Beginning to resent my husband...
I don't know where to even begin with this all.... DH and I always said that we would have 2 children and that they we would be 2 boys. Lucky us got what we wanted. It wasn't long after Ds2 was born that the gender desire started creeping in for me. We decided that we would try for another baby when Ds2 was about 10mo.
We fell pregnant straight away and I just naturally assumed that I was pregnant with our daughter. I mean, we had our 2 boys so it just made sense. Even DH who was accurate in predicting our other 2 thought it was a girl.
We opted to get an early gender scan at 16weeks because the suspense was killing me. Imagine my shock when they said 80% chance of a boy! I managed to hold it together until I dropped DH off at work. After that I absolutely lost it. I was a mess. I don't think I'd ever been so hysterical in my life. To make it worse, DH was happy that we had another boy which just made me furious. He only ever wanted boys so he didn't care that we were going to have Ds3.
I kind of went into a donward spiral from there. It was horrible. I had so many dark thoughts. I even considered just wrapping my car around a pole to be done with it all.
I did a lot of research into gender selection and through this forum, I realised that it wasn't as expensive or as uncommon as I thought. That was the light at the end of the tunnel for me. For the first time in a while, I was happy and excited about my pregnancy with Ds3 because I knew that I would get my daughter eventually.

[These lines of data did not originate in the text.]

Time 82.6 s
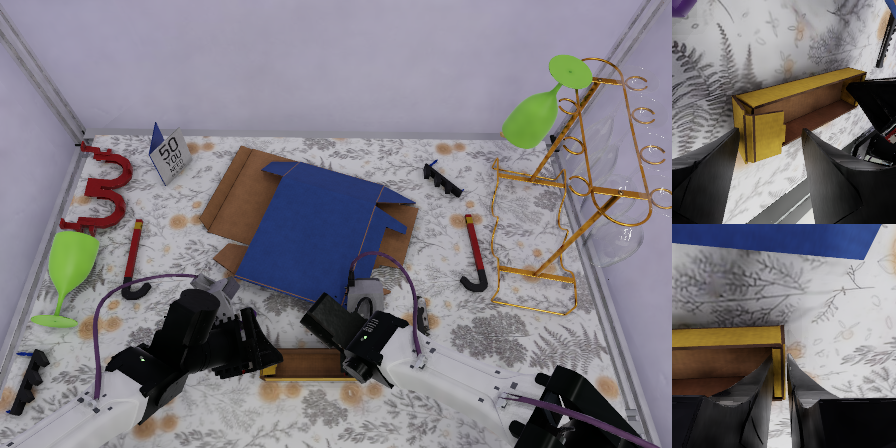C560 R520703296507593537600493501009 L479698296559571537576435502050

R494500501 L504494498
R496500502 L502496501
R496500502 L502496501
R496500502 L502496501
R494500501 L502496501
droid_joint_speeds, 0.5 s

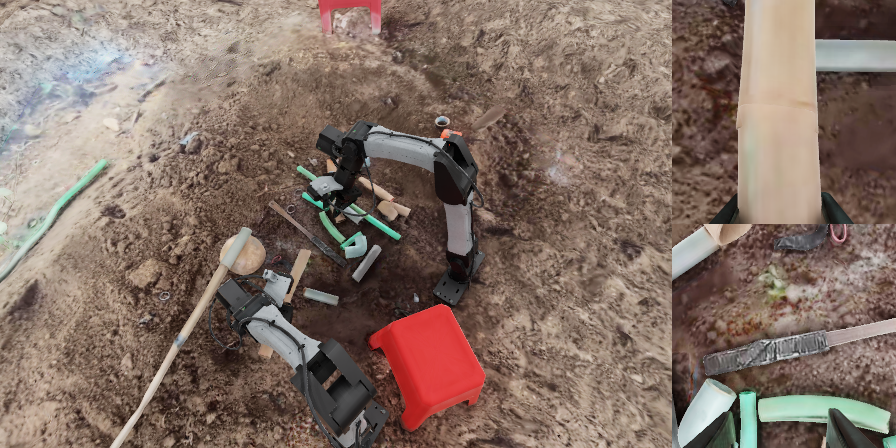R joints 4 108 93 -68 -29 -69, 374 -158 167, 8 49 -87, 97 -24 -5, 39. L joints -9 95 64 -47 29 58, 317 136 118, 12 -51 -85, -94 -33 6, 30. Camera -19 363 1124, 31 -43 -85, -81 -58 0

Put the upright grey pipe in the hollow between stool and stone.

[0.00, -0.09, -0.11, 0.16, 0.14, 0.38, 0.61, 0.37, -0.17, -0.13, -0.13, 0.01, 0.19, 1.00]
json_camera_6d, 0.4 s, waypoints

Ds3 is now 2.5yo and the absolute light of my life. He is the most sweet, funny, caring little boy in the world. I often think back to the dark times in my pregnancy and cry at some of the horrible thoughts that went through my mind. I wouldn't change him for the world! But my gender desire/disappointment has only gotten worse in the 2.5 years.
DH went from yes we will got HT but not for a couple of years to we will see in a couple of years to now, no way no how, never going to happen. He's decided that he definitely doesn't want another child so that's that.
I don't know how to deal with that because I can't let go of my strong desire to have a daughter, a sister for my sons. Every time I hear of someone I know being pregnant, it sends me into a meltdown because I just know they are either going to get a girl or end up with a perfect little pidgeon pair. And then when it comes time for the gender reveal I end up an hysterical mess and in a depressed state for days.
DH used to to sympathetic but now it's gotten to the point where he gets frustrated whenever I have an 'episode'. I can't help but to start feeling resentful of him. He's happy that he's got his 3 boys, has no desire for a daughter and just doesn't understand how much this eats me up inside. I've tried explaining it to him but he just doesn't get it. I just wish that he would agree to go HT. I've said that he won't regret having another child, but I will regret not at least trying to have a daughter.
Sorry for the novel but it feels so good to get all of that out! I guess I'm just looking for any advice to deal with all of this??